The Palm Beach Post

Home prices hit post-crash high

Limited supply, ambitious sellers driving demand and making things harder on timid buyers.

- By Jeff Ostrowski Palm Beach Post Staff Writer

Palm Beach County home prices hit a post-crash high in March.

The median price of a single-family house sold last month was $348,000, the Realtors of the Palm Beaches and Greater Fort Lauderdale said Monday. That’s up slightly from February’s median of $345,000, and a 7 percent increase from March 2017.

Sales were down slightly, and the number of new listings is scarcely keeping pace with demand. That combinatio­n is creating a market that’s frustratin­g for buyers but lucrative for sellers.

For instance, a house in the Riverwalk of the Palm Beaches developmen­t along Okeechobee Boulevard recently fetched $418,000, a record for a four-bedroom house without a pool in that neighborho­od, said Douglas Rill, owner of Century 21 America’s Choice.

While sellers are seeking ever-more-ambitious prices, buyers are struggling with the combinatio­n of tight inventorie­s and home values that are increasing more quickly than their paychecks.

“Buyers are still anxious to get on the boat before it leaves the station,” Rill said. “I think they see we’re in a slow, steady crawl up, and they want to get on before things get any less affordable.”

Meanwhile, mortgage rates are rising, creating what Rill calls “a double whammy” for buyers. The average rate for a 30-year mortgage rose to 4.47 percent

last week, the highest level since January 2014, lending giant Freddie Mac said Thursday.

“It is very much still a seller’s market in Palm Beach County as the median sales price continues to increase and inventory tightens,” said Jeffrey Levine, a West Palm Beach broker and president-elect of the Realtors of the Palm Beaches and Greater Fort Lauderdale.

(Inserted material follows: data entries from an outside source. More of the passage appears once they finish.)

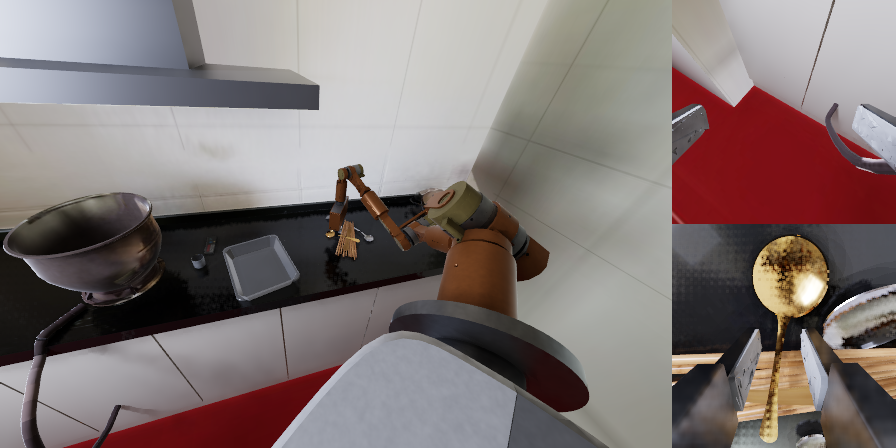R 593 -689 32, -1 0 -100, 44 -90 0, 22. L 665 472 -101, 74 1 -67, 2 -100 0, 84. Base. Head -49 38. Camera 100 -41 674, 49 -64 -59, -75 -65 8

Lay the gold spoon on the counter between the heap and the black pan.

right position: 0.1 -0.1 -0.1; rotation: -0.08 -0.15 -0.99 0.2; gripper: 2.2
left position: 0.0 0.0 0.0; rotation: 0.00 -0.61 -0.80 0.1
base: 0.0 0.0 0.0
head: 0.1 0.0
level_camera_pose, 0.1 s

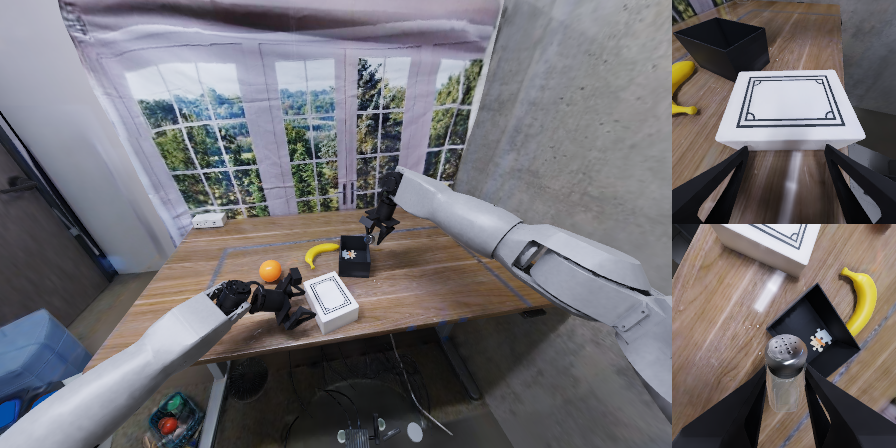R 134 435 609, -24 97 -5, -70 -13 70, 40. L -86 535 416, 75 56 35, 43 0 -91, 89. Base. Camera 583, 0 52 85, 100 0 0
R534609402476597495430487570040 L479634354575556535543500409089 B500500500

Houses priced at $250,000 to $300,000 occupy the hottest spot in Palm Beach County’s housing market. Properties in that price range found a buyer in a median of just 34 days. By contrast, mansions priced at $1 million or more needed 185 days to go to contract.

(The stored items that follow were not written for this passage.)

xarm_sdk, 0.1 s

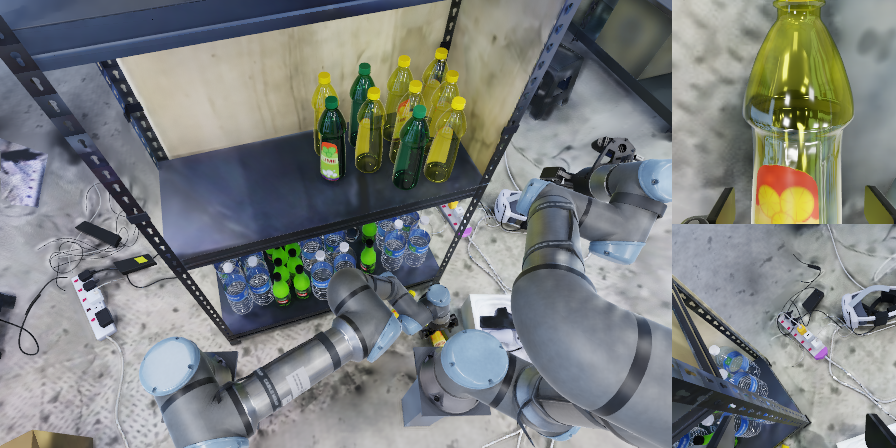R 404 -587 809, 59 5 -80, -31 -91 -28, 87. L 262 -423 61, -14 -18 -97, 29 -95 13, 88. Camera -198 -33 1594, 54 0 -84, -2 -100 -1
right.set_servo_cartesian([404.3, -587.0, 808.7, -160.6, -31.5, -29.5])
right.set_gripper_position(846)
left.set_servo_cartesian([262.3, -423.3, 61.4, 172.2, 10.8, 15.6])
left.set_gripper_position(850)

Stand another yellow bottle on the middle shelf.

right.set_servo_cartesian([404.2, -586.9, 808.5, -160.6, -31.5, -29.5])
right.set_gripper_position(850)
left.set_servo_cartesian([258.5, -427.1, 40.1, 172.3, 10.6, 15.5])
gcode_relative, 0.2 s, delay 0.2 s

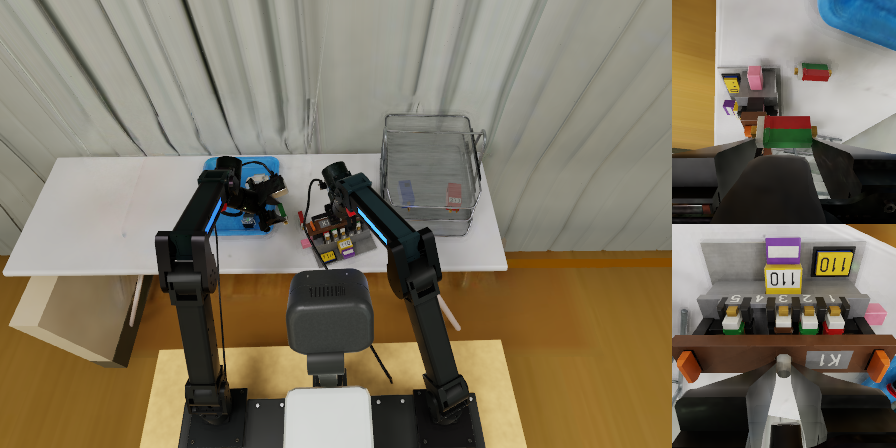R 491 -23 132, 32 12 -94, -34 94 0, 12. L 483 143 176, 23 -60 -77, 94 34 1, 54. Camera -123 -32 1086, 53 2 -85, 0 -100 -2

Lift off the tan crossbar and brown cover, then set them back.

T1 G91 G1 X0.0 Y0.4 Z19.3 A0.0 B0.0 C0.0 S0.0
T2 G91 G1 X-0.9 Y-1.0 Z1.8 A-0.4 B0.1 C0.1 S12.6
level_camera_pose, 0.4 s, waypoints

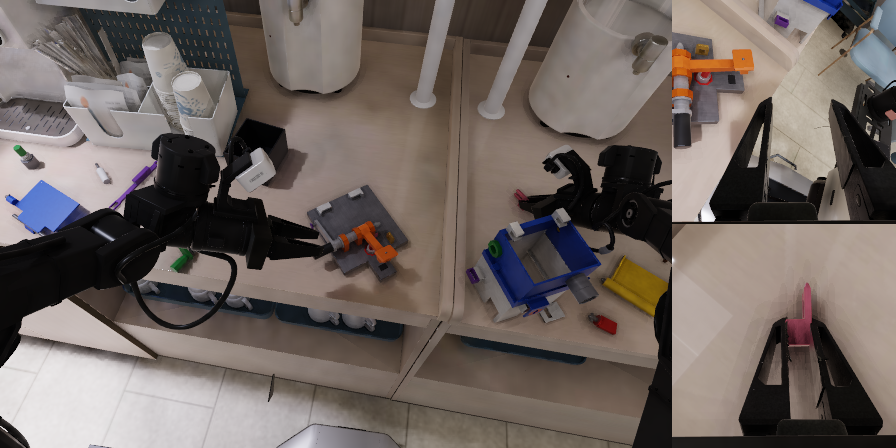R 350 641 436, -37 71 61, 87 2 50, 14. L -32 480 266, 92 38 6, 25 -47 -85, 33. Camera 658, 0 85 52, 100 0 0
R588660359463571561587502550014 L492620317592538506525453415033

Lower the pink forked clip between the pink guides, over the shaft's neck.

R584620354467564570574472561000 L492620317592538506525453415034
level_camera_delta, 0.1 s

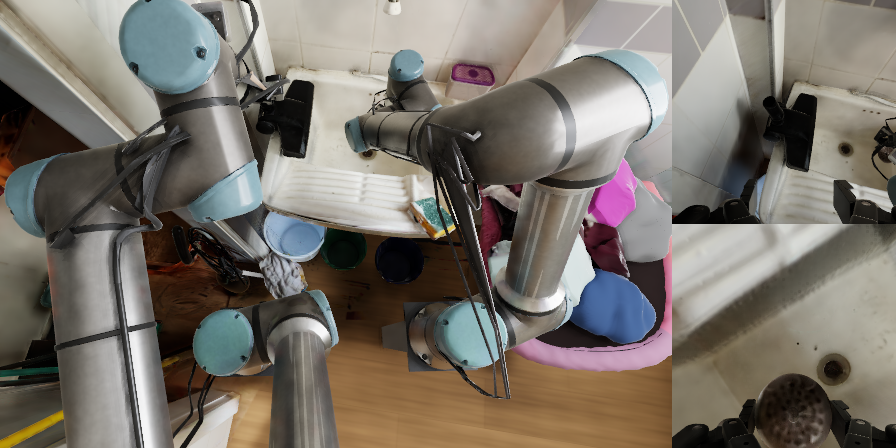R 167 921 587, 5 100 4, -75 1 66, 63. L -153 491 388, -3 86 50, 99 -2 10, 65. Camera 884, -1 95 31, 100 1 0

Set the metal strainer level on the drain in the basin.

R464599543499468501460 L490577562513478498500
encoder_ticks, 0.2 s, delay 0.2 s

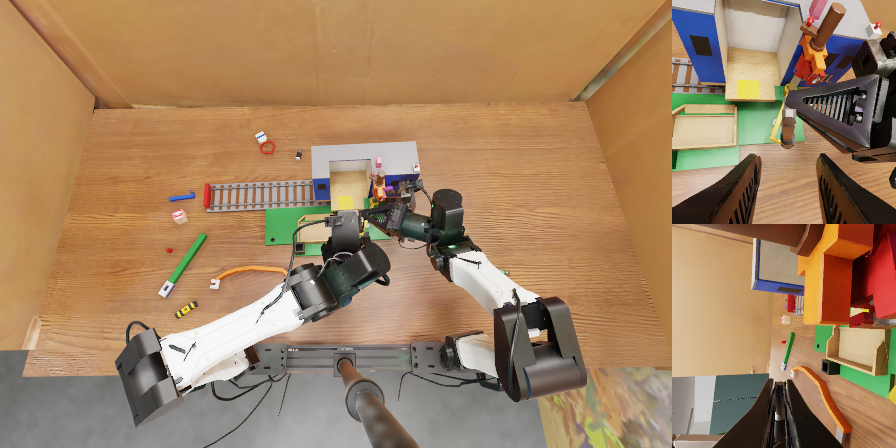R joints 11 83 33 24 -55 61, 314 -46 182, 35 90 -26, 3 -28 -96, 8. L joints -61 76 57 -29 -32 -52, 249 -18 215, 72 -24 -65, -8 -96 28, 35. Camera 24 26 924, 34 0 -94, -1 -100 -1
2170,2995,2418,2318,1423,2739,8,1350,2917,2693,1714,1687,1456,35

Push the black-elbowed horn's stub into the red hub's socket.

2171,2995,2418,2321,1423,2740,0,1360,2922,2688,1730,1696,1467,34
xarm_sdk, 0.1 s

Trends were similar in the condo and townhouse mar- ket. The typical Palm Beach County condo that sold in March fetched $177,000, up 9 percent from a year ago. But the number of sales fell 2 percent from a year ago.

Nationally, the median price for all types of homes sold in March was $250,400, up 5.8 percent from March 2017, the National Associatio­n of Realtors said Monday.

In Florida, the median price rose to $250,800, also marking a post-crash high, the Florida Realtors said. March’s price increase marks the 75th straight month of year-over-year gains in Florida’s housing market.

Home prices still remain well below record levels. During the housing bubble, the county’s median resale price peaked at $421,500 in November 2005 (a sum that adjusted for inflation equates to $532,323 in today’s dollars). Within a few years, the median price had crashed to less than $200,000.